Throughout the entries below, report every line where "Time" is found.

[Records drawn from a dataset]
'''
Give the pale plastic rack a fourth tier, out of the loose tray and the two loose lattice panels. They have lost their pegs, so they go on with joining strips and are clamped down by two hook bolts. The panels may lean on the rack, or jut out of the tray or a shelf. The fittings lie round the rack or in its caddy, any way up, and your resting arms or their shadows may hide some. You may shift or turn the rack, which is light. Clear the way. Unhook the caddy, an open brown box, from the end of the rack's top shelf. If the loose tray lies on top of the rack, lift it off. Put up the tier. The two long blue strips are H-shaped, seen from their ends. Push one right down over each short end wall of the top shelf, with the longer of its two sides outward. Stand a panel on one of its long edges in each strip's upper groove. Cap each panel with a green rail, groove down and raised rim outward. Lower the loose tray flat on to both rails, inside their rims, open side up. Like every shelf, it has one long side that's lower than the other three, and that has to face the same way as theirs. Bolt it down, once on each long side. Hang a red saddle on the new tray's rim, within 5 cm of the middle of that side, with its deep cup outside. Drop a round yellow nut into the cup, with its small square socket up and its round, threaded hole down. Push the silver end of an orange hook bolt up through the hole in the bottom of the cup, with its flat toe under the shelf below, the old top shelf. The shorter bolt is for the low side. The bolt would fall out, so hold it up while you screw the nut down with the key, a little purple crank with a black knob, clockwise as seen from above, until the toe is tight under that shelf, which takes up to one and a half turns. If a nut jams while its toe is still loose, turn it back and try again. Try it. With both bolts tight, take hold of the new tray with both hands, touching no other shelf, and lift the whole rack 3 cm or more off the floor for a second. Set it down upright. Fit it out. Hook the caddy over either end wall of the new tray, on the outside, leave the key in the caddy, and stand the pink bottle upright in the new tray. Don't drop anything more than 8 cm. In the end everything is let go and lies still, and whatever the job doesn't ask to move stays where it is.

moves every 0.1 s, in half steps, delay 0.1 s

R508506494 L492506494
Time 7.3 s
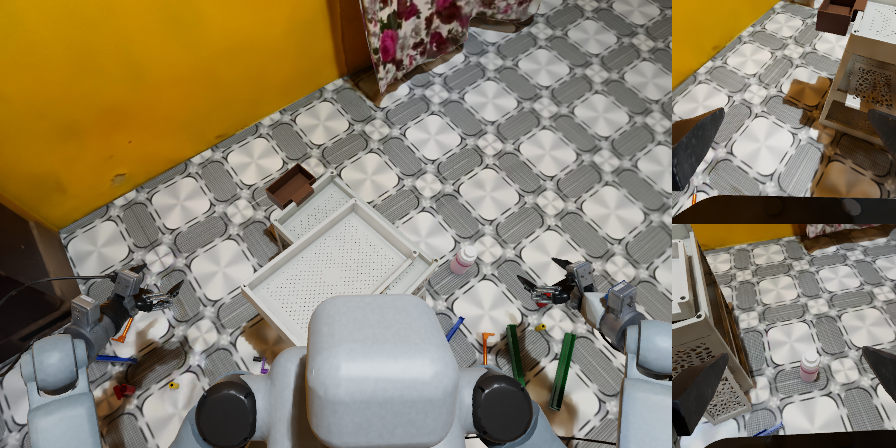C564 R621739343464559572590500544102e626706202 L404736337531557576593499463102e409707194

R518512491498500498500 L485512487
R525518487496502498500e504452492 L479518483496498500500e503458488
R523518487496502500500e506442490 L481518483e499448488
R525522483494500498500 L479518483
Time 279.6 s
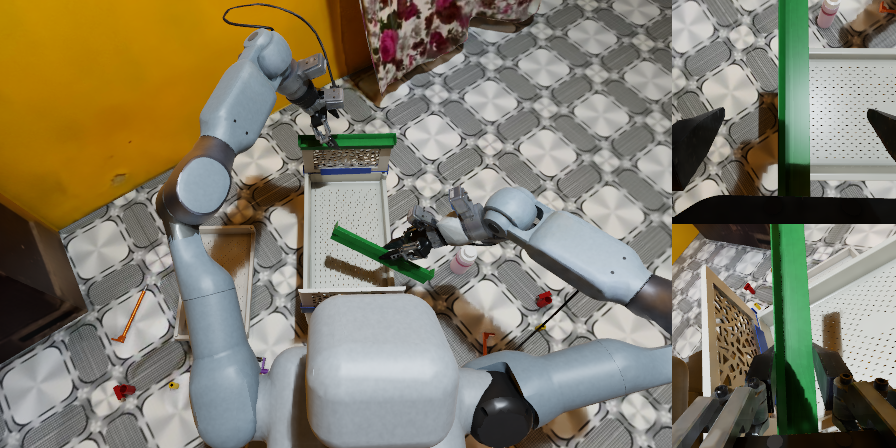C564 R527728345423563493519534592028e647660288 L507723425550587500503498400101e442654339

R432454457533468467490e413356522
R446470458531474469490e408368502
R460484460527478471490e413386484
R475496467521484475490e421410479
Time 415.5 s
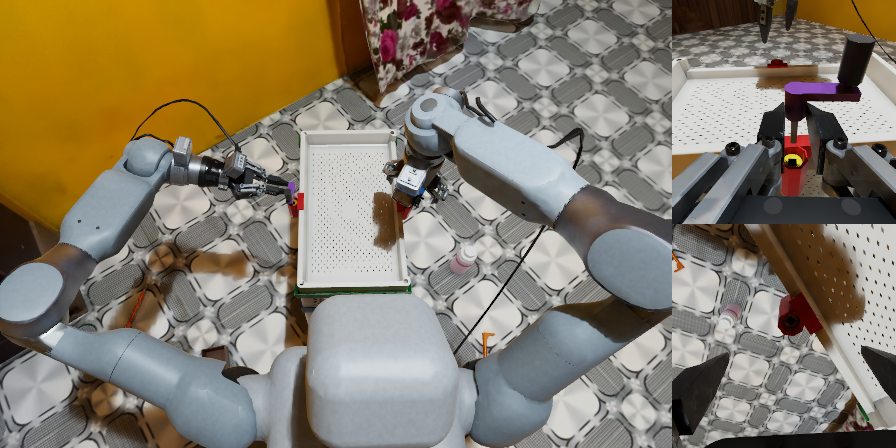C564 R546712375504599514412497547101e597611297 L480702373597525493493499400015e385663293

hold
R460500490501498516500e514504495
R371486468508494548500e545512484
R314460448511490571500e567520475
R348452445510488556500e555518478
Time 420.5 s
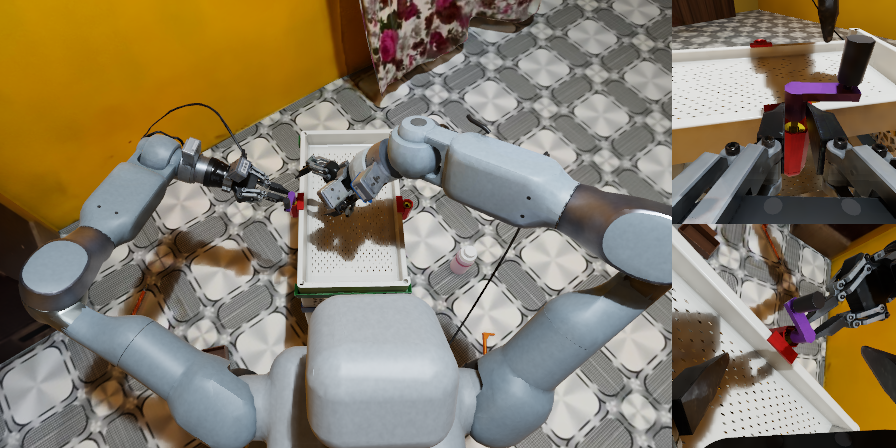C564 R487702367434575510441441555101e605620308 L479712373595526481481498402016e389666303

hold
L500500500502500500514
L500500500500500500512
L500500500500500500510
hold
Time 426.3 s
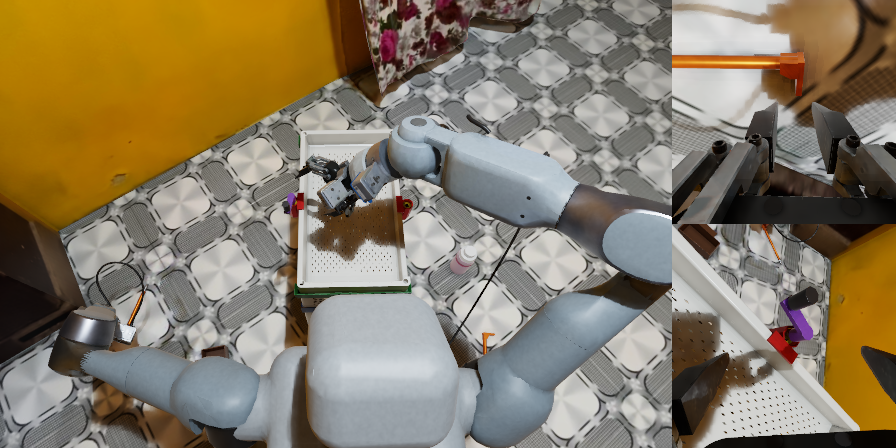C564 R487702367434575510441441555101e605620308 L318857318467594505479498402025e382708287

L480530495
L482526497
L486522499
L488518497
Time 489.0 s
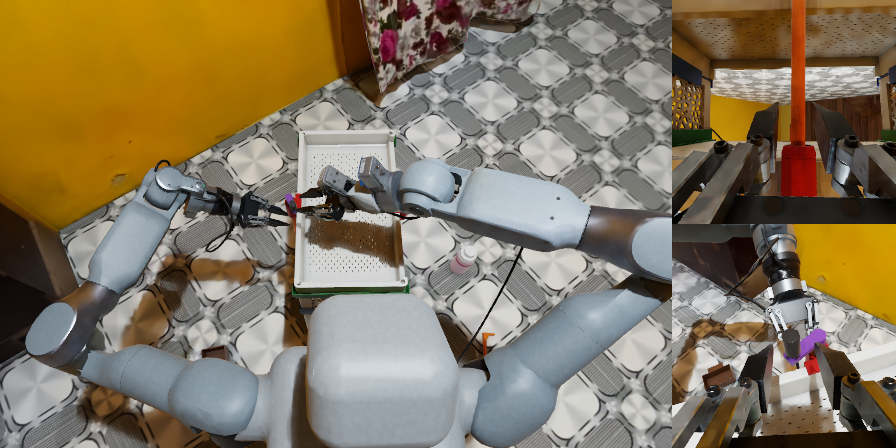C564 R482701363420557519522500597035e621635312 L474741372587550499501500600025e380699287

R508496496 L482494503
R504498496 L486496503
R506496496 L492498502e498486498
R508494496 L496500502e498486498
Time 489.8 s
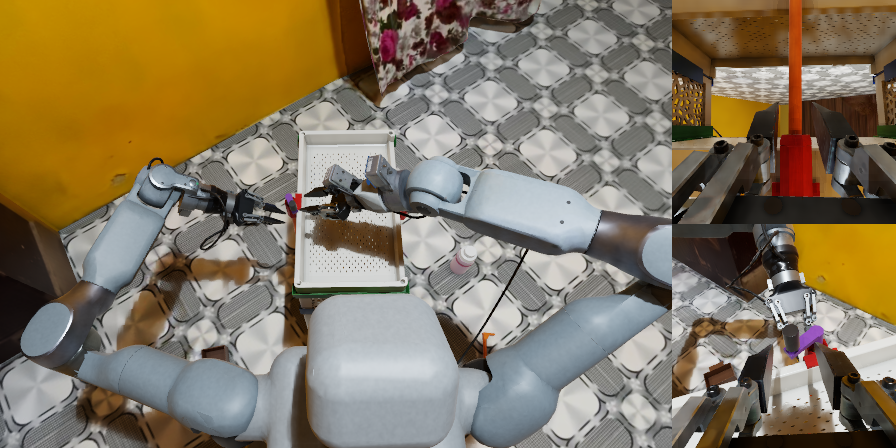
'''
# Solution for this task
Time 7.3 s
Time 279.6 s
Time 415.5 s
Time 420.5 s
Time 426.3 s
Time 489.0 s
Time 489.8 s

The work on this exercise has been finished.